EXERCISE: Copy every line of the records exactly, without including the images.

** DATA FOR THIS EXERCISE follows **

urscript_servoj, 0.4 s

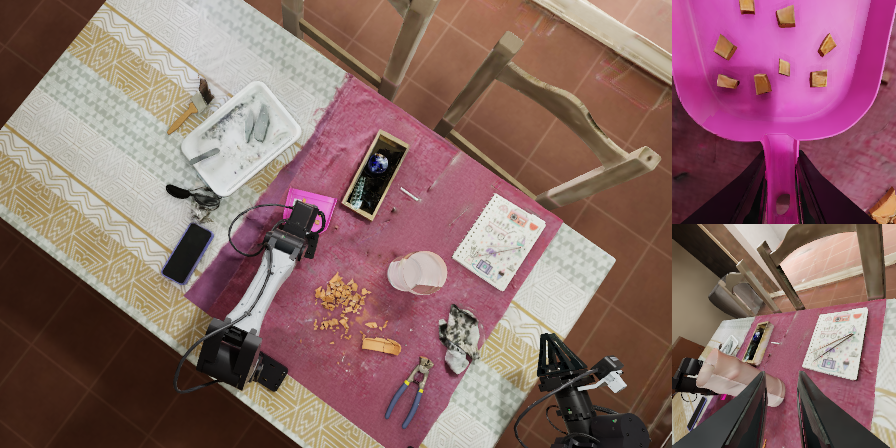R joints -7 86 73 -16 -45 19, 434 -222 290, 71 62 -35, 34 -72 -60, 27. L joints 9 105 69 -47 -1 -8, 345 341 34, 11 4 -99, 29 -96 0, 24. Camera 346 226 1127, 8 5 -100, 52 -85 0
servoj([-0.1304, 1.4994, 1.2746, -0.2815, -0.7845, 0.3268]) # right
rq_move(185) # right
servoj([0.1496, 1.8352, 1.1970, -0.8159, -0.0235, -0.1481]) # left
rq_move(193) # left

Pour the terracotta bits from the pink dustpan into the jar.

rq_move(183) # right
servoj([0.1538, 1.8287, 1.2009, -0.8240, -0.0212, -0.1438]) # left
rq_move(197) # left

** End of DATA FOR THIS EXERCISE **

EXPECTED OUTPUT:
urscript_servoj, 0.4 s

R joints -7 86 73 -16 -45 19, 434 -222 290, 71 62 -35, 34 -72 -60, 27. L joints 9 105 69 -47 -1 -8, 345 341 34, 11 4 -99, 29 -96 0, 24. Camera 346 226 1127, 8 5 -100, 52 -85 0
servoj([-0.1304, 1.4994, 1.2746, -0.2815, -0.7845, 0.3268]) # right
rq_move(185) # right
servoj([0.1496, 1.8352, 1.1970, -0.8159, -0.0235, -0.1481]) # left
rq_move(193) # left

Pour the terracotta bits from the pink dustpan into the jar.

rq_move(183) # right
servoj([0.1538, 1.8287, 1.2009, -0.8240, -0.0212, -0.1438]) # left
rq_move(197) # left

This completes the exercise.